RSV infection results in AHR and enhanced airway sensitization to allergens in the murine model (22,33,34). Our results proved that mice infected with RSV before sensitization to OVA had higher AHR than non-RSV-infected mice, but other asthmatic parameters and the level of IFN-γ, IL-4, and IL-10 in BALF were not significantly different. In our previous study, we found that the concentration of IFN-γ but not IL-4 and IL-10 increased in BALF on d 7 postinfection from mice infected with RSV as compared with noninfected controls (data not shown), which was consistent with other findings (33,35) and could be explained as acute RSV infection resulting in a Th1-type cytokine response. However, in our present experimental system, augmentation of allergen-induced AHR after RSV infection could not be explained by a Th1/Th2 mechanism. Similar to our results, one report recently demonstrated that increased pulmonary expression of IL-4, IL-5, and IL-13 mRNA and aggravated alveolitis and hypertrophy of mucus-producing cells were observed only when OVA-sensitized mice were inoculated with RSV shortly before or during challenge with OVA (36). In this report, when RSV inoculation was performed before sensitization to OVA, Th2 cytokines mentioned above and Th1 cytokine IFN-γ mRNA expression was similar to the ones without RSV inoculation. The time-dependent effect of RSV infection on OVA allergy may be determined by the OVA-induced cytokine milieu. So far, the precise role of RSV in the development of allergic asthma is not clear and might involve other mechanisms such as impairment in the inactivation of tachykinins, virus-induced nitric oxide production, and changes in neural control of the airways (37).

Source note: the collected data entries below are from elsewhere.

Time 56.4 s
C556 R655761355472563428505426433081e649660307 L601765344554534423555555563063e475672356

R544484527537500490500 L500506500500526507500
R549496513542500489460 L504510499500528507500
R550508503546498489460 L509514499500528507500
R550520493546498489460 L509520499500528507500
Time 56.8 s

Despite decreased OVA-induced airway eosinophilia, AHR, and histologic inflammation after BCG vaccination in neonatal mice, the effects of BCG appeared to be reversed by subsequent RSV infection. This supports the hypothesis we proposed. It may also help explain why there are consistent results in animal models and controversial conclusions in humans from BCG anti-asthma research. Due to the sterile environment or lack of susceptibility to the pathogens they are exposed to, the experimental animals do not suffer from RSV infection or other virus infections closely linked to the development of asthma. In contrast to experimental animals, the situation is completely different in humans. Almost all children become infected with RSV during the first or second year of life, so that BCG's anti-asthma effect might not be obvious because of the intervening RSV infection. Certainly, some researchers argue that severe RSV lower respiratory tract infection in infancy is an independent risk factor for childhood asthma (3840).

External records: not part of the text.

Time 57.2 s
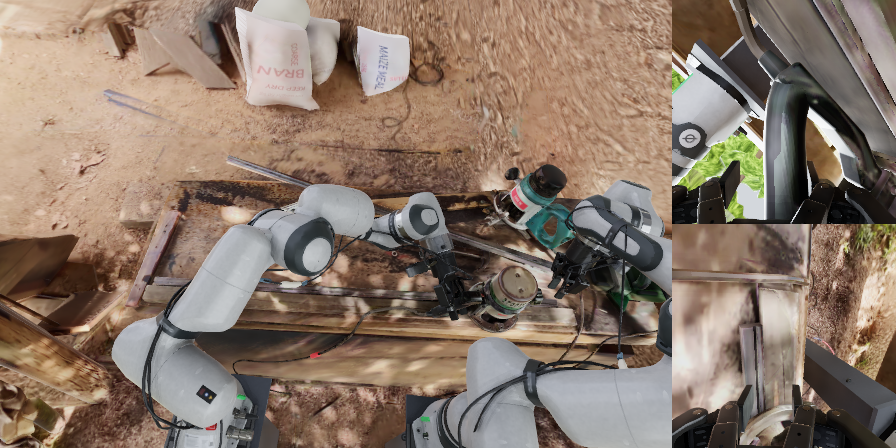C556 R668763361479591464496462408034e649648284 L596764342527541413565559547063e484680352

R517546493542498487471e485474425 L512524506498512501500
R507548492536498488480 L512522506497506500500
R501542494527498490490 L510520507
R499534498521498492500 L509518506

Serum OVA-specific IgE and cytokines of BALF in OVA-sensitized/challenged mice were unaffected by BCG vaccination or/and RSV infection. These results are in agreement with the results from other studies (30,33,36) and indicated that OVA-specific IgE, IFN-γ, IL-4, and IL-10 might not be responsible for changes of asthmatic inflammation and AHR caused by BCG and RSV interference in our mouse model.

Although our results imply that BCG vaccination in human neonates might not play a role of preventing childhood asthma because of inevitable RSV infection in infancy, the situation in human might be different from mice because of more complex life environment and a more diverse genetic background. The BALB/c mice strain used in this study maybe more prone to abnormally pronounced inflammation due to RSV than other mouse strains. Further study is needed to determine whether the same results would be observed in other strains of mice.

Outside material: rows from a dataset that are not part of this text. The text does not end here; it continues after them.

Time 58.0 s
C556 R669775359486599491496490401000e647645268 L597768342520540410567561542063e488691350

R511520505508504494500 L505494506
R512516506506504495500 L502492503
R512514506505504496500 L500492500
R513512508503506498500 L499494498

In summary, neonatal BCG vaccination decreased asthmatic inflammation and AHR in OVA-sensitized/challenged mouse model whereas RSV infection before sensitization to OVA aggravated AHR. Hence, the anti-asthma effect of BCG could be reversed by RSV infection. The mechanism responsible for the impact of BCG and RSV on asthmatic inflammation and AHR in the mouse model will be studied further.